It is ironic that the previous comments have forgotten one of the very best sources. Search the web, especially sites devoted to that make and/or model.
I was very interested in a boat not too far from here and by using the Internet, learned that there was post compression, deck leaks, that the new engine didn't match the propeller, and that the sails were NDG. The seller knew all this but did not disclose it to the broker or to me -- at least that is what the broker said. So, apparently the plan was for me to negotiate an offer as if the boat was as advertised, spend several hundred dollars to discover the truth -- best case -- and then try to negotiate a more reasonable price.
I have two rules of thumb when buying used cars -- that I do a lot-- and I think that they apply. The first is that the seller is the most important variable. If you can believe in the seller (previous owner), then 90% of your problems disappear. Second, no one sells a vehicle that they are perfectly satisfied with. That would be ridiculous. If you can identify the straw that broke the camel's back, then you can make a very reasonable purchase. If you can't, then it is still important to rely on your assessment of the seller. Sometimes, it was the last repair they had to pay for -- that is terrific.
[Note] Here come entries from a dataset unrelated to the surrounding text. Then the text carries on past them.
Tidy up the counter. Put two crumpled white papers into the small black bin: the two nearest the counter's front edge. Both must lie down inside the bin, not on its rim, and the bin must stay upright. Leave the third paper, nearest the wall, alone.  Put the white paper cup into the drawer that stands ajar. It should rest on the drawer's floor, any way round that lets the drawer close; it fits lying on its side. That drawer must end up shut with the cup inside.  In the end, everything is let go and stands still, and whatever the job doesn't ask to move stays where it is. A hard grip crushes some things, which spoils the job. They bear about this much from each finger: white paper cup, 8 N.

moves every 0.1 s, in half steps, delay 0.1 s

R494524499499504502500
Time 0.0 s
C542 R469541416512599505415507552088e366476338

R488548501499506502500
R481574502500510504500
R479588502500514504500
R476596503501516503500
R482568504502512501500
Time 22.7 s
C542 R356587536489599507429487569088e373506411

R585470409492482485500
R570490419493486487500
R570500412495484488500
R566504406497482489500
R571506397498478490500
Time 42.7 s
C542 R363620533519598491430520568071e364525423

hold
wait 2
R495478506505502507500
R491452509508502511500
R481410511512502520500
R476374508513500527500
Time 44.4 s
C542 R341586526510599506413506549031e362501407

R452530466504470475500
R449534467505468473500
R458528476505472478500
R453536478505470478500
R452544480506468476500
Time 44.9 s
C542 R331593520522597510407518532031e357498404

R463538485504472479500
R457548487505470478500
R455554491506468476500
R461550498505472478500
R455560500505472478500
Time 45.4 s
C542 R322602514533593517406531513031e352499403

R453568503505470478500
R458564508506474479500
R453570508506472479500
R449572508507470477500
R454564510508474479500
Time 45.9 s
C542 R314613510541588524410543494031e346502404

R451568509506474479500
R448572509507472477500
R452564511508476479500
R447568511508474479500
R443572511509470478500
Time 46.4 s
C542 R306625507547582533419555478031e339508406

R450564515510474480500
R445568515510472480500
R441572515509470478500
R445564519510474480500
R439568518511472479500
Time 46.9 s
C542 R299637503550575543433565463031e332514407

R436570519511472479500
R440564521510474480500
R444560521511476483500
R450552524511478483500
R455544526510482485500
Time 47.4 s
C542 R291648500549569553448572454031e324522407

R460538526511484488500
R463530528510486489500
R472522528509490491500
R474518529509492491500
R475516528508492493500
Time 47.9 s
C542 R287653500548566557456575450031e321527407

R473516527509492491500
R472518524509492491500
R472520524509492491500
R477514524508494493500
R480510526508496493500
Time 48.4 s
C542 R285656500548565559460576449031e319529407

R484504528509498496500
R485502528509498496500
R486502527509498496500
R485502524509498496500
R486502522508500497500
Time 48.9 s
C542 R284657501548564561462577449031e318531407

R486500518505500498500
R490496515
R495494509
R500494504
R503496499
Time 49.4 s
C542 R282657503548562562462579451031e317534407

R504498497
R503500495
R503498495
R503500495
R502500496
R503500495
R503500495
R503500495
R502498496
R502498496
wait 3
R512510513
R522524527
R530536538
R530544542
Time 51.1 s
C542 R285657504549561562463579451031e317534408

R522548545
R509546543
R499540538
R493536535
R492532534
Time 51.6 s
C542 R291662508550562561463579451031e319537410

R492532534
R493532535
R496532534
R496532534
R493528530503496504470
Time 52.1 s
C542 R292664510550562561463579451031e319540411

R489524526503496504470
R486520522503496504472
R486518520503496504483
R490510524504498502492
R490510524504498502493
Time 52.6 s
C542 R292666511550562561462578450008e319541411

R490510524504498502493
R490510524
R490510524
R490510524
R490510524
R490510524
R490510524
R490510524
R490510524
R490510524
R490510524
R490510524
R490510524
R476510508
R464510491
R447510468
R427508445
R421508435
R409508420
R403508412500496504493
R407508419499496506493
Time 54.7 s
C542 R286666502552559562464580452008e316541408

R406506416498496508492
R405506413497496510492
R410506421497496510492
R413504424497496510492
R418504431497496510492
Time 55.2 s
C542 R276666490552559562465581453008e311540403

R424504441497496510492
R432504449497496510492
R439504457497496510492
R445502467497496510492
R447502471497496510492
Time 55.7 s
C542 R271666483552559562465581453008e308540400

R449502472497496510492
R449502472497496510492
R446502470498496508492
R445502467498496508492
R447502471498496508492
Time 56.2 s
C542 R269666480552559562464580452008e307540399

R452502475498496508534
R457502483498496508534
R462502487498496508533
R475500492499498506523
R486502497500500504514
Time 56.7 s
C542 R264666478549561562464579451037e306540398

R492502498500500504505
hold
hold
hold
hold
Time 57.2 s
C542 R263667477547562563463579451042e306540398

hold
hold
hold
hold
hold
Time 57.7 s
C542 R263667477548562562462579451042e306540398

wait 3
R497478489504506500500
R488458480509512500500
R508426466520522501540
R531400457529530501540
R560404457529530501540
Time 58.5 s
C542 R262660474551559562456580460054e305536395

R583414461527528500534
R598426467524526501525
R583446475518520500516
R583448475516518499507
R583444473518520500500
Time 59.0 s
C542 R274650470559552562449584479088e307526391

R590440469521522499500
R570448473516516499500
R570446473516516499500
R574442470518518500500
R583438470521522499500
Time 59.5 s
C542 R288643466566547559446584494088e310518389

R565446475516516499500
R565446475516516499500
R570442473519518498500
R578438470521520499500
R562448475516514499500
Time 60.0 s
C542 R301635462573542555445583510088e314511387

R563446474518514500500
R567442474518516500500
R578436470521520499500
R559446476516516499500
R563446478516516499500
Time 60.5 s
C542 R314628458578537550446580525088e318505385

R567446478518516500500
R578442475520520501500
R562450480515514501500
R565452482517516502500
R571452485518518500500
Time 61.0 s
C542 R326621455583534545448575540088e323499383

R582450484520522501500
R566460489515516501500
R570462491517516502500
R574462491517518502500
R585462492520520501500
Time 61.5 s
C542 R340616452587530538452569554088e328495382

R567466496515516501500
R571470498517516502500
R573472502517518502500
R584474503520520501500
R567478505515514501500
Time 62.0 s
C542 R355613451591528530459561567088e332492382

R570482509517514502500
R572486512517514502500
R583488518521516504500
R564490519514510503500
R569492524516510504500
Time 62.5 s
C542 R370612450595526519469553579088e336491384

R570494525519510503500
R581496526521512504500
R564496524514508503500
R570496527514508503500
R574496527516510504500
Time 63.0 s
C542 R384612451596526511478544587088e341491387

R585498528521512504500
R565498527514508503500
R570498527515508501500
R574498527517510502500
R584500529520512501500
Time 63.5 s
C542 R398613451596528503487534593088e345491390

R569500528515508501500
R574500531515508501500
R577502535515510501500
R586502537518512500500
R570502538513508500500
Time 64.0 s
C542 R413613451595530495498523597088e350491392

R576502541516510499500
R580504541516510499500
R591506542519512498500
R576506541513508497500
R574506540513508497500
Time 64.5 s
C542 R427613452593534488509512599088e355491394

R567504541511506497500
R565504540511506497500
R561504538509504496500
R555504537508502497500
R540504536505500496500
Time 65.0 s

In my case, I was able to force the seller to divulge more of what they knew, including sharing the previous survey. I did not buy the boat, but it was purely a difference of opinion about reasonable price.
There are many protections in CA for home buyers, especially regarding disclosure of known problems. There ought to be something similar for boats and cars -- in my opinion. At a minimum, do Internet due diligence and see what you can find.